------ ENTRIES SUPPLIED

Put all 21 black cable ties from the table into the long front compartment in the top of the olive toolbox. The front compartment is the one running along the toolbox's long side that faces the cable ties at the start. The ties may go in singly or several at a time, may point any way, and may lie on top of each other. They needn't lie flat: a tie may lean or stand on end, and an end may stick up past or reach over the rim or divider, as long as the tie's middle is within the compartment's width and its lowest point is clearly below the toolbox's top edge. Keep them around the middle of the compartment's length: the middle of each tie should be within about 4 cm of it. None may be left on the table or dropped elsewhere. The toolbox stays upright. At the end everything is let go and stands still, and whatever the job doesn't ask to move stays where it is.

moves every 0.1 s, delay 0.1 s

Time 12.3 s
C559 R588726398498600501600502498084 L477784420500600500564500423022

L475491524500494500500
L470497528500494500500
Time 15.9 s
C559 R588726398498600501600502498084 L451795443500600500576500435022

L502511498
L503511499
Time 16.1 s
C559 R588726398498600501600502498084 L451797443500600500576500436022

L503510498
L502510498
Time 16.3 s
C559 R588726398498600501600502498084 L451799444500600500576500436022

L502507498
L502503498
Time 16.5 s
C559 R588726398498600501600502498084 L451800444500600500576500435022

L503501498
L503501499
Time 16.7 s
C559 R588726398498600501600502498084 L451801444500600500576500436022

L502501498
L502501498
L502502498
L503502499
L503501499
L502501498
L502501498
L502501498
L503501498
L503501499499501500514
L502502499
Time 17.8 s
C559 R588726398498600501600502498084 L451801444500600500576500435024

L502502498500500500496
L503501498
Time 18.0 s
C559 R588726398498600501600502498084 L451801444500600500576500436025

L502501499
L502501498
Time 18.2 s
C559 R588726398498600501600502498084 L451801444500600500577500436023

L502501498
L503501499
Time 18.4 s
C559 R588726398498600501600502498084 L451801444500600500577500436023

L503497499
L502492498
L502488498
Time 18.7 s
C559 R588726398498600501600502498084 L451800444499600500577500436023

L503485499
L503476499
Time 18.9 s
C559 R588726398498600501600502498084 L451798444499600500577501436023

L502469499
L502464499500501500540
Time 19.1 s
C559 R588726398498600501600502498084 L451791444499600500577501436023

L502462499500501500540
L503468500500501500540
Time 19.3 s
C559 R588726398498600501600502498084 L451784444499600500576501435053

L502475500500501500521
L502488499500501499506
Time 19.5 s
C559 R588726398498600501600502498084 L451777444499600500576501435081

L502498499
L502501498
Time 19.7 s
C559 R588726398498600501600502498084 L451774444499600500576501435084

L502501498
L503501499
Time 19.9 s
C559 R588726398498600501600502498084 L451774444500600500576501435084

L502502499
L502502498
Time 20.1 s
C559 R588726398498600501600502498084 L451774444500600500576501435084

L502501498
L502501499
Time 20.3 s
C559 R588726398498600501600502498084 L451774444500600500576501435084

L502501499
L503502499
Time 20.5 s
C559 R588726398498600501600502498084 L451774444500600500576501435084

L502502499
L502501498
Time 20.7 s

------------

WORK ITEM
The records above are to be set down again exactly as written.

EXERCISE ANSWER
Put all 21 black cable ties from the table into the long front compartment in the top of the olive toolbox. The front compartment is the one running along the toolbox's long side that faces the cable ties at the start. The ties may go in singly or several at a time, may point any way, and may lie on top of each other. They needn't lie flat: a tie may lean or stand on end, and an end may stick up past or reach over the rim or divider, as long as the tie's middle is within the compartment's width and its lowest point is clearly below the toolbox's top edge. Keep them around the middle of the compartment's length: the middle of each tie should be within about 4 cm of it. None may be left on the table or dropped elsewhere. The toolbox stays upright. At the end everything is let go and stands still, and whatever the job doesn't ask to move stays where it is.

moves every 0.1 s, delay 0.1 s

Time 12.3 s
C559 R588726398498600501600502498084 L477784420500600500564500423022

L475491524500494500500
L470497528500494500500
Time 15.9 s
C559 R588726398498600501600502498084 L451795443500600500576500435022

L502511498
L503511499
Time 16.1 s
C559 R588726398498600501600502498084 L451797443500600500576500436022

L503510498
L502510498
Time 16.3 s
C559 R588726398498600501600502498084 L451799444500600500576500436022

L502507498
L502503498
Time 16.5 s
C559 R588726398498600501600502498084 L451800444500600500576500435022

L503501498
L503501499
Time 16.7 s
C559 R588726398498600501600502498084 L451801444500600500576500436022

L502501498
L502501498
L502502498
L503502499
L503501499
L502501498
L502501498
L502501498
L503501498
L503501499499501500514
L502502499
Time 17.8 s
C559 R588726398498600501600502498084 L451801444500600500576500435024

L502502498500500500496
L503501498
Time 18.0 s
C559 R588726398498600501600502498084 L451801444500600500576500436025

L502501499
L502501498
Time 18.2 s
C559 R588726398498600501600502498084 L451801444500600500577500436023

L502501498
L503501499
Time 18.4 s
C559 R588726398498600501600502498084 L451801444500600500577500436023

L503497499
L502492498
L502488498
Time 18.7 s
C559 R588726398498600501600502498084 L451800444499600500577500436023

L503485499
L503476499
Time 18.9 s
C559 R588726398498600501600502498084 L451798444499600500577501436023

L502469499
L502464499500501500540
Time 19.1 s
C559 R588726398498600501600502498084 L451791444499600500577501436023

L502462499500501500540
L503468500500501500540
Time 19.3 s
C559 R588726398498600501600502498084 L451784444499600500576501435053

L502475500500501500521
L502488499500501499506
Time 19.5 s
C559 R588726398498600501600502498084 L451777444499600500576501435081

L502498499
L502501498
Time 19.7 s
C559 R588726398498600501600502498084 L451774444499600500576501435084

L502501498
L503501499
Time 19.9 s
C559 R588726398498600501600502498084 L451774444500600500576501435084

L502502499
L502502498
Time 20.1 s
C559 R588726398498600501600502498084 L451774444500600500576501435084

L502501498
L502501499
Time 20.3 s
C559 R588726398498600501600502498084 L451774444500600500576501435084

L502501499
L503502499
Time 20.5 s
C559 R588726398498600501600502498084 L451774444500600500576501435084

L502502499
L502501498
Time 20.7 s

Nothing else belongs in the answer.